The national carrier has put its 37,000 workforce on notice, warning that unless fuel prices ease further sacrifices will have to be made on top of the airline's $3 billion five-year cost-cutting program.

In recent weeks Qantas has issued about 2000 redundancy slips. The airline's warning of further cost cutting came after it forecast a 25 per cent slump in full-year pre-tax profits to around $670 million.

Qantas said this was at the lower end of analyst forecasts, some of which were as high as $895 million.

Qantas said the profit slump would include $153 million in restructuring costs, some of which stemmed from the airline's recent closure of its heavy maintenance base in Sydney.

Qantas said costs resulting from the recent retrenchment of 1000 management staff would be factored into next year's result.

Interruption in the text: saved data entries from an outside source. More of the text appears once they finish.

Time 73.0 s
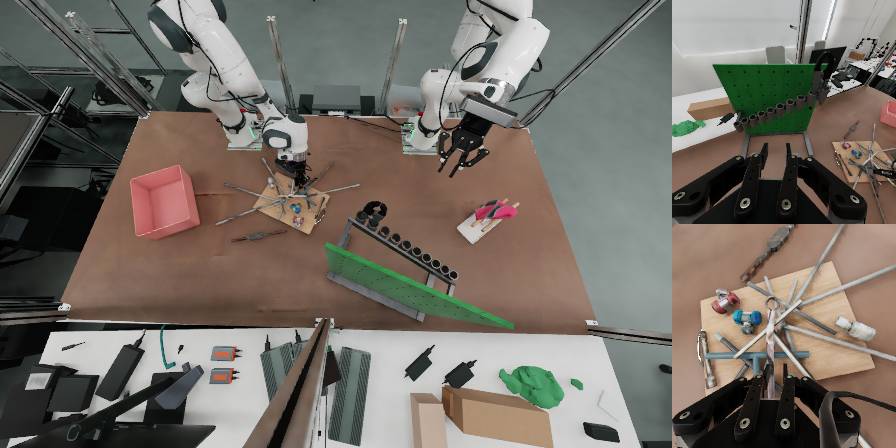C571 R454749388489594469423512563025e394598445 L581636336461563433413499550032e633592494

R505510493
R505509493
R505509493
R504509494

Chief executive Geoff Dixon said in a media statement the airline's already ambitious program to slash $3 billion in annual costs by mid-2008 may not be enough and "further restructuring will be required" if oil prices remained high.

 

The downgrade fuelled pessimism for Qantas's profit outlook for the next financial year. Macquarie Bank analyst Paul Huxford warned "the market continues to have unrealistic earnings expectations with respect to 2006-07".

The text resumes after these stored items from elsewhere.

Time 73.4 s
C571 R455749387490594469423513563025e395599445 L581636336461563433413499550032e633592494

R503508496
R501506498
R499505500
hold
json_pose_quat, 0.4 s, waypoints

Qantas chief financial officer Peter Gregg declined to elaborate on areas targeted for cost cuts.

Given the airline's $3.2 billion a year staff bill - its biggest cost component - analysts expect more lay-offs and further cuts in overtime pay.

Unions fear Qantas will focus on hiring cheaper staff through its low-cost subsidiary Jetstar.

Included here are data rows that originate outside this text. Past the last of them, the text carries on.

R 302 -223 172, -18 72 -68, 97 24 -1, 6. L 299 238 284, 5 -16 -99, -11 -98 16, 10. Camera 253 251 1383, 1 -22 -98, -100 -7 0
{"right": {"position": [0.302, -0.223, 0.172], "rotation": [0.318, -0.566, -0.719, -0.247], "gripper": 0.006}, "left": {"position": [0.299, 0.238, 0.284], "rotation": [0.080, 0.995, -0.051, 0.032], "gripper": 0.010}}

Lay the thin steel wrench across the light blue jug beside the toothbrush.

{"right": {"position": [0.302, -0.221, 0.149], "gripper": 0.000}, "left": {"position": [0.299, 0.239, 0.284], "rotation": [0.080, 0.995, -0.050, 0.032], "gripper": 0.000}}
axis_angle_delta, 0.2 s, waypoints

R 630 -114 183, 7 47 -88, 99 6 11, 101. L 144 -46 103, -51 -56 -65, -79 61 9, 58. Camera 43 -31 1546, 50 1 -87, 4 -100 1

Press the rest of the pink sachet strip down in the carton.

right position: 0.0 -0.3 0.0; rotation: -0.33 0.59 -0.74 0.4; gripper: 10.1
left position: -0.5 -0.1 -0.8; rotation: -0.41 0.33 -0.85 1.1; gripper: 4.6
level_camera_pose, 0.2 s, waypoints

Mr Gregg told the Herald Qantas "was treading water", given the $1.5 billion in cost cuts already achieved through the so-called "sustainable future" program had been wiped out by recent fuel price increases.

"This is a business that has faced fuel bill rises of $2 billion in two years," Mr Gregg said. "I'd dare you to [find] a company in Australia that has that problem. We're going to look for efficiencies and we don't take any joy in removing people from jobs."

Since the launch of "sustainable future" during the SARS crisis in 2003, Qantas has raised its cost-cutting targets on three occasions.

Mr Gregg said he had "no idea" about speculation that Qantas's full-service operations may soon lease aircraft and crews from its low-cost Jetstar subsidiary.

There is speculation the airline may lease Boeing 787s from Jetstar when the new jets are delivered from 2008, in an attempt to drive down labour costs.

"Realistically Qantas will do what it needs to do to continue to operate," Mr Gregg said. "Whether or not Jetstar provides wet-leasing capacity to Qantas, I think that would be some time away."

Qantas's full-year profit is also going to be marred by the continuing poor performance of its 44.5 per cent-owned Singapore subsidiary Orangestar, which operates Jetstar Asia and Valuair.

Mr Gregg said the airline, which reported a first-half $27 million loss, was "stabilising".